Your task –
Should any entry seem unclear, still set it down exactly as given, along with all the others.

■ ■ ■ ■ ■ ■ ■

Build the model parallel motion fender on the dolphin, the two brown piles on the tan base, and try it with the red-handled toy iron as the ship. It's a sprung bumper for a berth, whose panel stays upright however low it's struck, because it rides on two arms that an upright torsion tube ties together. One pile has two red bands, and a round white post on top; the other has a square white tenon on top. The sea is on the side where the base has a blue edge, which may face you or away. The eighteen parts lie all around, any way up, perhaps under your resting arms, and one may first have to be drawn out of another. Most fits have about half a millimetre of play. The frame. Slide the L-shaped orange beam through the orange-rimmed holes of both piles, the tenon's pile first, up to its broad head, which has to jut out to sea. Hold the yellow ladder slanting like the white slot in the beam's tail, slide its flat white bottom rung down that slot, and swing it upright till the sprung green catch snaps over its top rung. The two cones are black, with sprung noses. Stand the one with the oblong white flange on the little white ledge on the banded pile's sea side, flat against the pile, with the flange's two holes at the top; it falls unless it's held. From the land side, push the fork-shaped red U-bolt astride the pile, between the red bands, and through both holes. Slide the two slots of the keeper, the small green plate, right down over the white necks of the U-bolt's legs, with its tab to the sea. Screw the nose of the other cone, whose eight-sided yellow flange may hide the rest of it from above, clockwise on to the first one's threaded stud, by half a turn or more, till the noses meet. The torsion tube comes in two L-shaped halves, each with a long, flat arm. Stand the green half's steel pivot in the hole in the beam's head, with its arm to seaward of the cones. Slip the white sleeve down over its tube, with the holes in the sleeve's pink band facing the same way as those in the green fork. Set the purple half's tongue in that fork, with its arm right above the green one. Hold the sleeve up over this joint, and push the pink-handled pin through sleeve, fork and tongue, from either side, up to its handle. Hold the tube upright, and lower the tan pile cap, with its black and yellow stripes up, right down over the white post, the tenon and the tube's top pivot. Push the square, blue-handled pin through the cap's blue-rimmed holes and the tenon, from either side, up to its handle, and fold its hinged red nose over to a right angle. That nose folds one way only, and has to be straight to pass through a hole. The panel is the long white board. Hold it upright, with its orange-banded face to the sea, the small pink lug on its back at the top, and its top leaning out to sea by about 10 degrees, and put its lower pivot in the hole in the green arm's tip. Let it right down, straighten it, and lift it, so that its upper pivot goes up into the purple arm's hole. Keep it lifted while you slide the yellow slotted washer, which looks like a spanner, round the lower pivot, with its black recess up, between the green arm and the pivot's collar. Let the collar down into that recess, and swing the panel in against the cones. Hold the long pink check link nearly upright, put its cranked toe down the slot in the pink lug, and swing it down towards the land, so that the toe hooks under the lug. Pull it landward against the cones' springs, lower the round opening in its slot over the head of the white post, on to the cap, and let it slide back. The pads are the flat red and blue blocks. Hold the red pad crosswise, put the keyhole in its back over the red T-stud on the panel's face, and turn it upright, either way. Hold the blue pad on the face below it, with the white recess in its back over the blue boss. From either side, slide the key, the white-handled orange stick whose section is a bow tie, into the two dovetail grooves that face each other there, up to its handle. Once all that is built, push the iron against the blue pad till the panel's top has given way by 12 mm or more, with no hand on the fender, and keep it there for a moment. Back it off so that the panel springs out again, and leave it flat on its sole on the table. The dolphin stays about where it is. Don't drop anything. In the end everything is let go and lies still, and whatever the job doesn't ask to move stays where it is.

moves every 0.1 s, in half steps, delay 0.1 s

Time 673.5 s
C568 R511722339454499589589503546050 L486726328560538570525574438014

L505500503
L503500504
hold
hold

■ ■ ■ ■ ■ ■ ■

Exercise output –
Build the model parallel motion fender on the dolphin, the two brown piles on the tan base, and try it with the red-handled toy iron as the ship. It's a sprung bumper for a berth, whose panel stays upright however low it's struck, because it rides on two arms that an upright torsion tube ties together. One pile has two red bands, and a round white post on top; the other has a square white tenon on top. The sea is on the side where the base has a blue edge, which may face you or away. The eighteen parts lie all around, any way up, perhaps under your resting arms, and one may first have to be drawn out of another. Most fits have about half a millimetre of play. The frame. Slide the L-shaped orange beam through the orange-rimmed holes of both piles, the tenon's pile first, up to its broad head, which has to jut out to sea. Hold the yellow ladder slanting like the white slot in the beam's tail, slide its flat white bottom rung down that slot, and swing it upright till the sprung green catch snaps over its top rung. The two cones are black, with sprung noses. Stand the one with the oblong white flange on the little white ledge on the banded pile's sea side, flat against the pile, with the flange's two holes at the top; it falls unless it's held. From the land side, push the fork-shaped red U-bolt astride the pile, between the red bands, and through both holes. Slide the two slots of the keeper, the small green plate, right down over the white necks of the U-bolt's legs, with its tab to the sea. Screw the nose of the other cone, whose eight-sided yellow flange may hide the rest of it from above, clockwise on to the first one's threaded stud, by half a turn or more, till the noses meet. The torsion tube comes in two L-shaped halves, each with a long, flat arm. Stand the green half's steel pivot in the hole in the beam's head, with its arm to seaward of the cones. Slip the white sleeve down over its tube, with the holes in the sleeve's pink band facing the same way as those in the green fork. Set the purple half's tongue in that fork, with its arm right above the green one. Hold the sleeve up over this joint, and push the pink-handled pin through sleeve, fork and tongue, from either side, up to its handle. Hold the tube upright, and lower the tan pile cap, with its black and yellow stripes up, right down over the white post, the tenon and the tube's top pivot. Push the square, blue-handled pin through the cap's blue-rimmed holes and the tenon, from either side, up to its handle, and fold its hinged red nose over to a right angle. That nose folds one way only, and has to be straight to pass through a hole. The panel is the long white board. Hold it upright, with its orange-banded face to the sea, the small pink lug on its back at the top, and its top leaning out to sea by about 10 degrees, and put its lower pivot in the hole in the green arm's tip. Let it right down, straighten it, and lift it, so that its upper pivot goes up into the purple arm's hole. Keep it lifted while you slide the yellow slotted washer, which looks like a spanner, round the lower pivot, with its black recess up, between the green arm and the pivot's collar. Let the collar down into that recess, and swing the panel in against the cones. Hold the long pink check link nearly upright, put its cranked toe down the slot in the pink lug, and swing it down towards the land, so that the toe hooks under the lug. Pull it landward against the cones' springs, lower the round opening in its slot over the head of the white post, on to the cap, and let it slide back. The pads are the flat red and blue blocks. Hold the red pad crosswise, put the keyhole in its back over the red T-stud on the panel's face, and turn it upright, either way. Hold the blue pad on the face below it, with the white recess in its back over the blue boss. From either side, slide the key, the white-handled orange stick whose section is a bow tie, into the two dovetail grooves that face each other there, up to its handle. Once all that is built, push the iron against the blue pad till the panel's top has given way by 12 mm or more, with no hand on the fender, and keep it there for a moment. Back it off so that the panel springs out again, and leave it flat on its sole on the table. The dolphin stays about where it is. Don't drop anything. In the end everything is let go and lies still, and whatever the job doesn't ask to move stays where it is.

moves every 0.1 s, in half steps, delay 0.1 s

Time 673.5 s
C568 R511722339454499589589503546050 L486726328560538570525574438014

L505500503
L503500504
hold
hold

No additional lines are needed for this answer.